Metabolism: Pentamidine is primarily metabolized by Cytochrome P450 enzymes in the liver.^[20]^[21] Up to 12% of pentamidine is eliminated in the urine unchanged.^[8]

Elimination: Pentamidine has an average half-life of 5–8 hours when given intravenously and 7–11 hours when given intramuscularly. However, these may increase with severe kidney problems.^[19] Pentamidine can remain in the system for as long as 8 months after the first injection.^[18]

Chemistry

Pentamidine isethionate for injection is commercially available as a lyophilized, white crystalline powder for reconstitution with sterile water or 5% Dextrose. After reconstitution, the mixture should be free from discoloration and precipitation. Reconstitution with sodium chloride should be avoided due to formation of precipitates. Intravenous solutions of pentamidine can be mixed with intravenous HIV medications like zidovidine and intravenous heart medications like diltiazem. However, intravenous solutions of antiviral foscarnet and antifungal fluconazole are incompatible with pentamidine.^[8] To avoid side-effects associated with intravenous administration, the solution should be slowly infused to minimize the release of histamine.^[18]

History

Pentamidine was first used to treat African trypanosomiasis in 1937 and leishmaniasis in 1940 before it was registered as pentamidine mesylate in 1950.
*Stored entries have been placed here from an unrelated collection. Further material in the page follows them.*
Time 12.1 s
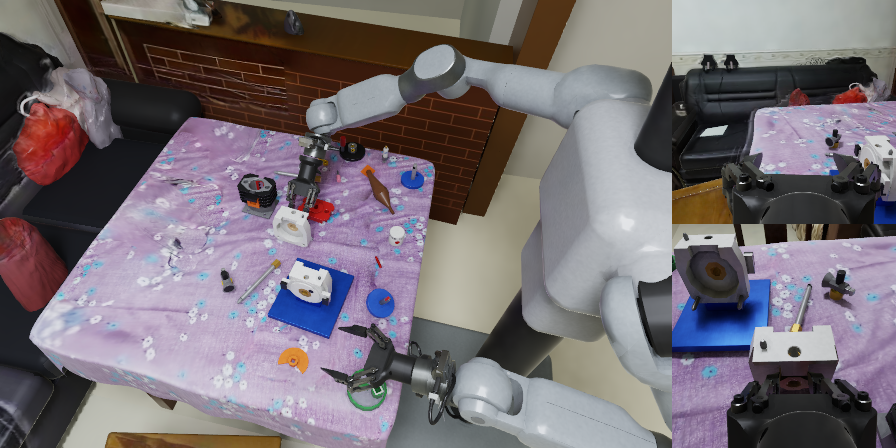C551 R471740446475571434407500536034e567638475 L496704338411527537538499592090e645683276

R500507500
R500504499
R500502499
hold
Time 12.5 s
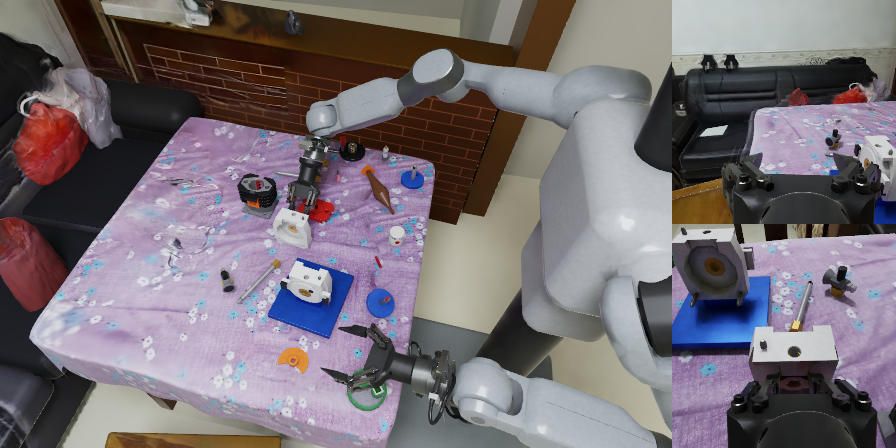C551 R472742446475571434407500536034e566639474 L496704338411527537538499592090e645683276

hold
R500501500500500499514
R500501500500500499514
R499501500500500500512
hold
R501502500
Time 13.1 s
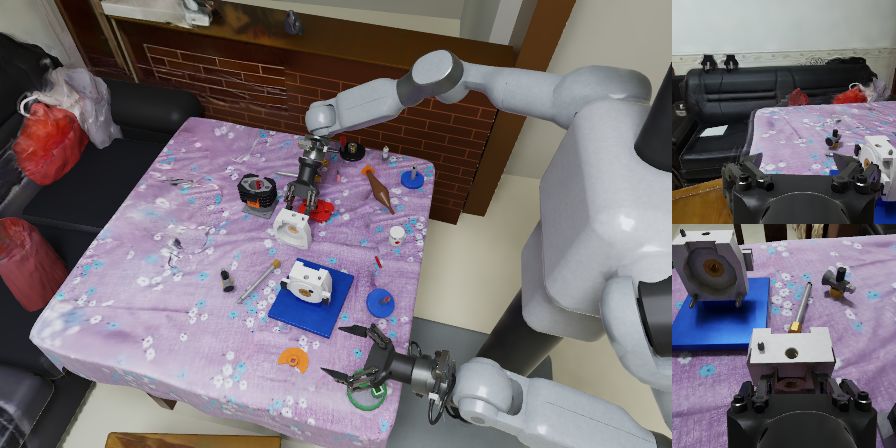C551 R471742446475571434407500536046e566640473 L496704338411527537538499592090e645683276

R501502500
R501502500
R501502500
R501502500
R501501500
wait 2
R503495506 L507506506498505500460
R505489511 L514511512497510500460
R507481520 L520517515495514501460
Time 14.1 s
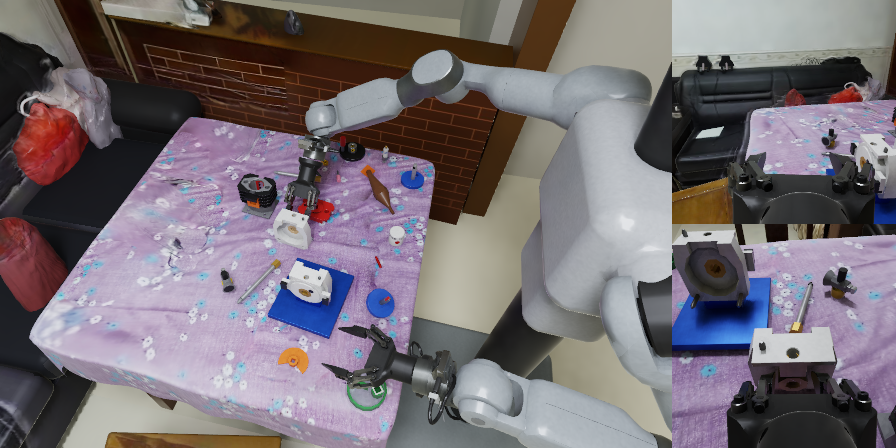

The sudden increase in requests for use of Pentamidine isethionate in then unlicensed form from the CDC in the early 1980s for treating Pneumocystis jirovecii in young male patients was key in identifying the emergence of the HIV/AIDS epidemic at that time. ^[22]

Its efficacy against Pneumocystis jirovecii was demonstrated in 1987, following its re-emergence on the drug market in 1984 in the current isethionate form.^[10]

Trade names and dose form

For oral inhalation and for nebulizer use:^[23]

NebuPent Nebulizer (APP Pharmaceuticals LLC - US)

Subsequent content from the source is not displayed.